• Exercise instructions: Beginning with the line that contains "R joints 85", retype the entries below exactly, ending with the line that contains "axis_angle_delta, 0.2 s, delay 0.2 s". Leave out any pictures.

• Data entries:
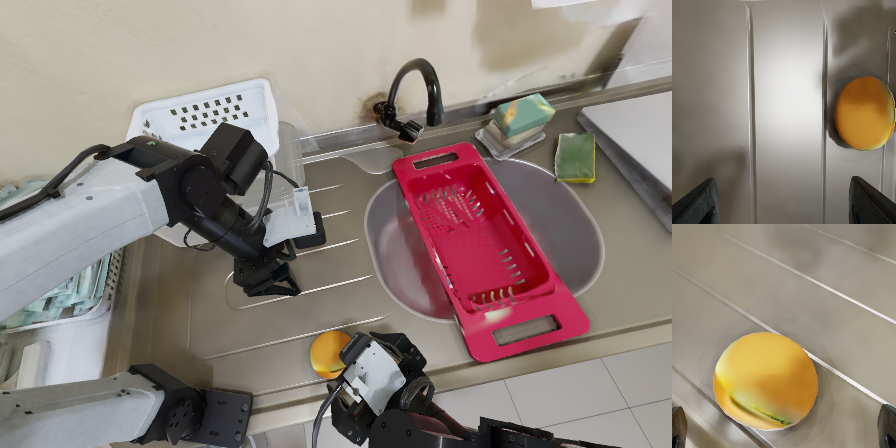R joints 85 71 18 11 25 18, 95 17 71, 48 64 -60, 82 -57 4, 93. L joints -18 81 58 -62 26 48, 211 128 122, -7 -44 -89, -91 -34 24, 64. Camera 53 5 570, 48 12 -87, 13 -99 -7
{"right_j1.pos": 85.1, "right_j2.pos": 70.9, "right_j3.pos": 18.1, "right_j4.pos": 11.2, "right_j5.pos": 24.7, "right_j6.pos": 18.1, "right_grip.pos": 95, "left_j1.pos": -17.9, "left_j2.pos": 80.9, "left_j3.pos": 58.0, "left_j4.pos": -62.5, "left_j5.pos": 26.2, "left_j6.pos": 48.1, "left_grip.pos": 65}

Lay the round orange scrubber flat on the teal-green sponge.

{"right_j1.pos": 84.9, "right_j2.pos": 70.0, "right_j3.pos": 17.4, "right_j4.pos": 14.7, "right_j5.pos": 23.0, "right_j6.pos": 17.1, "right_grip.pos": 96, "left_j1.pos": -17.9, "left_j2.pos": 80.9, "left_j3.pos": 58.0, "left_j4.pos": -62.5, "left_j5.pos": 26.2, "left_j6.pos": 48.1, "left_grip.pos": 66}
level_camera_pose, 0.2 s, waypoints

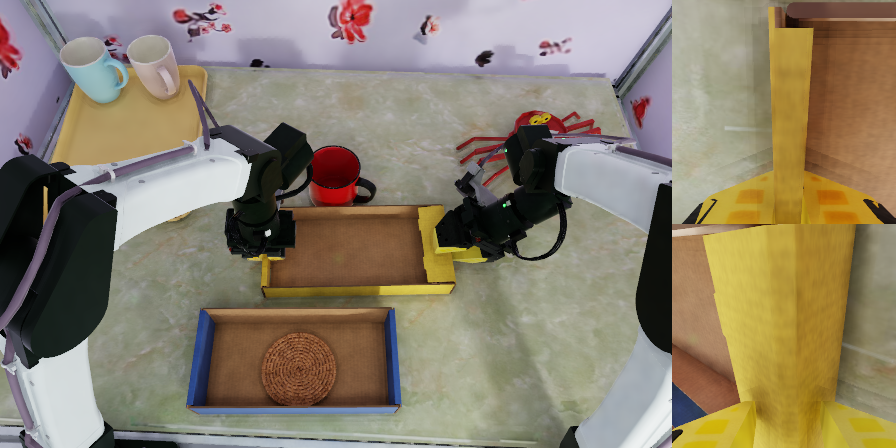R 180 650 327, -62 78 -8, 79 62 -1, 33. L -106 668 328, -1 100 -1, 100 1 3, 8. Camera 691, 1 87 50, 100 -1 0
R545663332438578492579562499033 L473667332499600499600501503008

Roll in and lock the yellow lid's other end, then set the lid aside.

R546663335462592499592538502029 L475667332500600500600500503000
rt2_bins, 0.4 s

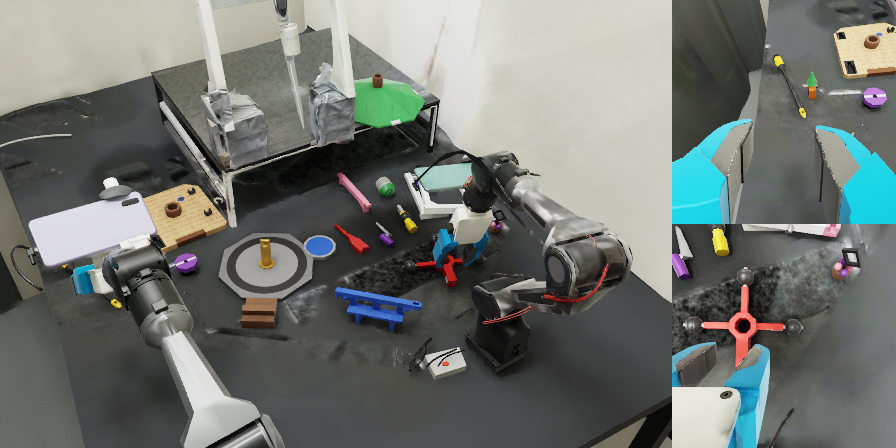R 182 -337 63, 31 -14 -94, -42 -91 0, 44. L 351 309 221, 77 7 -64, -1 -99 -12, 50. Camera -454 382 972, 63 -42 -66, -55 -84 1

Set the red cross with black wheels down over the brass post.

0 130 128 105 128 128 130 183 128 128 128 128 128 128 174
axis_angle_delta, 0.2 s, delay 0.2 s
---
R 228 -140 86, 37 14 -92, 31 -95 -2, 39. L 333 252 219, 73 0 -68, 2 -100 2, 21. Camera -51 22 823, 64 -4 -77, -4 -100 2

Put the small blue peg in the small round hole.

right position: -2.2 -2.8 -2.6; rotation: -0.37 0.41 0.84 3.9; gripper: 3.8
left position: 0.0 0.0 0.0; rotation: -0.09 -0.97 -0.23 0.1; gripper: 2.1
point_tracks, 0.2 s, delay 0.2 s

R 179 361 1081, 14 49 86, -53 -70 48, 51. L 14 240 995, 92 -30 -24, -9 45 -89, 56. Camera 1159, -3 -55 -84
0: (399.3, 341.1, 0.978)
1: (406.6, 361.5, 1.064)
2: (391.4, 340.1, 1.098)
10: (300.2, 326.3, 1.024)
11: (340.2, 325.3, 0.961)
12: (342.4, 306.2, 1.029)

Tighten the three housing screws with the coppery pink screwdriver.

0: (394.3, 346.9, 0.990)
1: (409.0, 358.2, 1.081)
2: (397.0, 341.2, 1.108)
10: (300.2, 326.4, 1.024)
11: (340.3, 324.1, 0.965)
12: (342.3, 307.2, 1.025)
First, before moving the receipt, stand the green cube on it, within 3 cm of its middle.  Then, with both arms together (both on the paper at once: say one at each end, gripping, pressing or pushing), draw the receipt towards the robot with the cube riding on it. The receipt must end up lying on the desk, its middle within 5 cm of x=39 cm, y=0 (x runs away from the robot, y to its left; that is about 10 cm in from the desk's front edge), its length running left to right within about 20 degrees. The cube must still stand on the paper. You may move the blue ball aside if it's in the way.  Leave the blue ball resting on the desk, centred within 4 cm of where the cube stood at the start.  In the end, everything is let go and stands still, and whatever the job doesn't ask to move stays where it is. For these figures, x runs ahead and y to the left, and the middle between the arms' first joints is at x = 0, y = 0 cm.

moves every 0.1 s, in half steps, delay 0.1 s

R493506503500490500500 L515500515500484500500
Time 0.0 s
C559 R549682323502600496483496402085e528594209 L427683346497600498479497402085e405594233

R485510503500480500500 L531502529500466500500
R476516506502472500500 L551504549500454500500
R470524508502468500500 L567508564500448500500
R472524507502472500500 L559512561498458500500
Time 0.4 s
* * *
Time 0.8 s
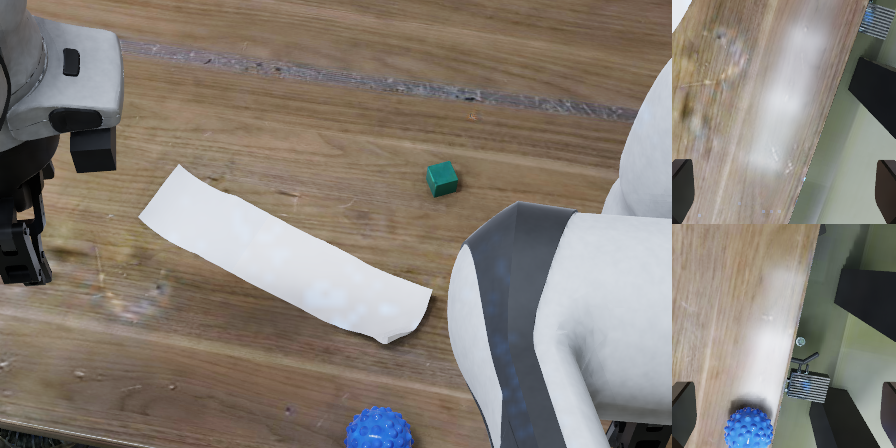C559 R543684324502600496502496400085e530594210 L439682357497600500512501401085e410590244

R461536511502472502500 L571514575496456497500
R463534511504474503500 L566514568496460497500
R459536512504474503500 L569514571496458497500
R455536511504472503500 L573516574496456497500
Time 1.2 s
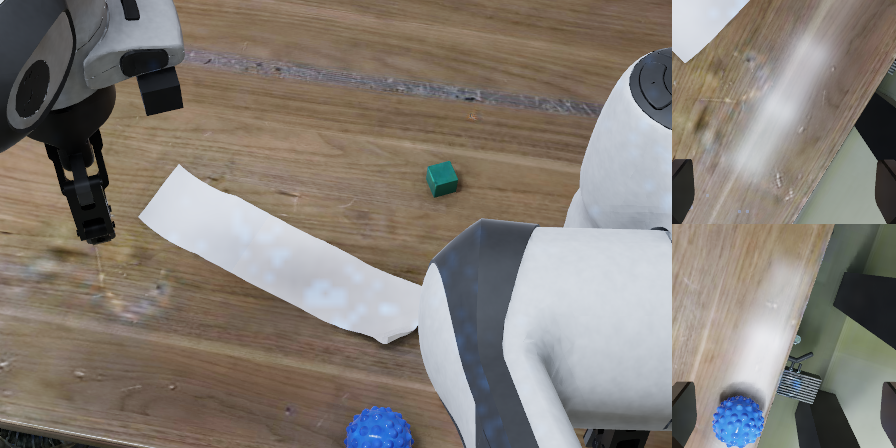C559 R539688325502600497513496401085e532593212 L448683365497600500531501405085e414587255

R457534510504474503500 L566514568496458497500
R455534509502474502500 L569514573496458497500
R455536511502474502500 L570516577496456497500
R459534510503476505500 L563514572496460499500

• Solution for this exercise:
R joints 85 71 18 11 25 18, 95 17 71, 48 64 -60, 82 -57 4, 93. L joints -18 81 58 -62 26 48, 211 128 122, -7 -44 -89, -91 -34 24, 64. Camera 53 5 570, 48 12 -87, 13 -99 -7
{"right_j1.pos": 85.1, "right_j2.pos": 70.9, "right_j3.pos": 18.1, "right_j4.pos": 11.2, "right_j5.pos": 24.7, "right_j6.pos": 18.1, "right_grip.pos": 95, "left_j1.pos": -17.9, "left_j2.pos": 80.9, "left_j3.pos": 58.0, "left_j4.pos": -62.5, "left_j5.pos": 26.2, "left_j6.pos": 48.1, "left_grip.pos": 65}

Lay the round orange scrubber flat on the teal-green sponge.

{"right_j1.pos": 84.9, "right_j2.pos": 70.0, "right_j3.pos": 17.4, "right_j4.pos": 14.7, "right_j5.pos": 23.0, "right_j6.pos": 17.1, "right_grip.pos": 96, "left_j1.pos": -17.9, "left_j2.pos": 80.9, "left_j3.pos": 58.0, "left_j4.pos": -62.5, "left_j5.pos": 26.2, "left_j6.pos": 48.1, "left_grip.pos": 66}
level_camera_pose, 0.2 s, waypoints

R 180 650 327, -62 78 -8, 79 62 -1, 33. L -106 668 328, -1 100 -1, 100 1 3, 8. Camera 691, 1 87 50, 100 -1 0
R545663332438578492579562499033 L473667332499600499600501503008

Roll in and lock the yellow lid's other end, then set the lid aside.

R546663335462592499592538502029 L475667332500600500600500503000
rt2_bins, 0.4 s

R 182 -337 63, 31 -14 -94, -42 -91 0, 44. L 351 309 221, 77 7 -64, -1 -99 -12, 50. Camera -454 382 972, 63 -42 -66, -55 -84 1

Set the red cross with black wheels down over the brass post.

0 130 128 105 128 128 130 183 128 128 128 128 128 128 174
axis_angle_delta, 0.2 s, delay 0.2 s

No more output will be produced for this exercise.